1996:235 - BALLYCUMMIN, Limerick

NMI Burial Excavation Records

County: Limerick Site name: BALLYCUMMIN

Sites and Monuments Record No.: N/A Licence number: 96E380-AR15

Author: James Eogan, Archaeological Development Services Ltd.

Site type: House - 18th/19th century

Period/Dating: Modern (AD 1750-AD 2000)

ITM: E 556059m, N 650545m

Latitude, Longitude (decimal degrees): 52.604386, -8.648689

As part of the Adare-Annacotty Road Improvement Scheme, two cuttings were excavated by hand to assess the antiquity and preservation of two buildings which are depicted within a subrectangular enclosure at this location on the first edition of the OS 6" map. Cutting 1 (11m long by 1m wide) was positioned across a slight south-facing slope. Below a topsoil layer that varied from 0. 12m to 0.28m in depth, three distinct layers were identified. A lens of trampled mortar with red brick extended over the northern half of the cutting; this layer was no more than 20mm thick, was most compact and contained the greatest amount of red brick up to 3.5m from the northern end of the cutting. In the area beyond this (up to 6.1m from the northern end of the cutting) the red brick was less frequent and the mortar was discontinuous.

A layer of charcoal-flecked dark brown silt was noted between 6.1m and 7.2m from the northern end of the cutting; it butted up against a layer of large subangular stones that were contained in a matrix of dark brown silt. This layer extended up to 9.2m from the northern end of the cutting. The band of stones seemed to run at an oblique angle to the line of the cutting and it seems likely that it is the last remnant of a stone footing for a stone wall. Modern crockery, glass and iron artefacts were found among and under the stones.

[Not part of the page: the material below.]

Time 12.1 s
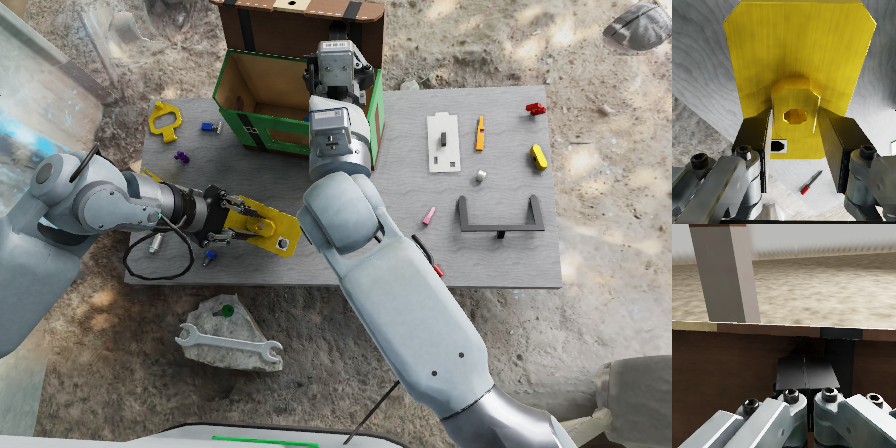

The rest of the cutting contained a layer of mid-brown sandy silt, which was flecked with charcoal.

The only other feature in the cutting was a slight hollow in the natural that was filled with a deposit of small stones in a matrix of charcoal-flecked, mid-brown silt between 3.8m and 4.7m from the northern end of the cutting; a single piece of modern china was found in this layer.

Cutting 2 (5m long by 1m wide) was located 12m southeast of Cutting 1 at the top of an east-facing slope; nothing of archaeological interest was found in this cutting, which was excavated to a maximum depth of 0.36m.

The assessment confirmed that this is the location of the settlement depicted on the first-edition OS map; on the basis of the excavated remains, these houses appear to have been in use in the nineteenth century.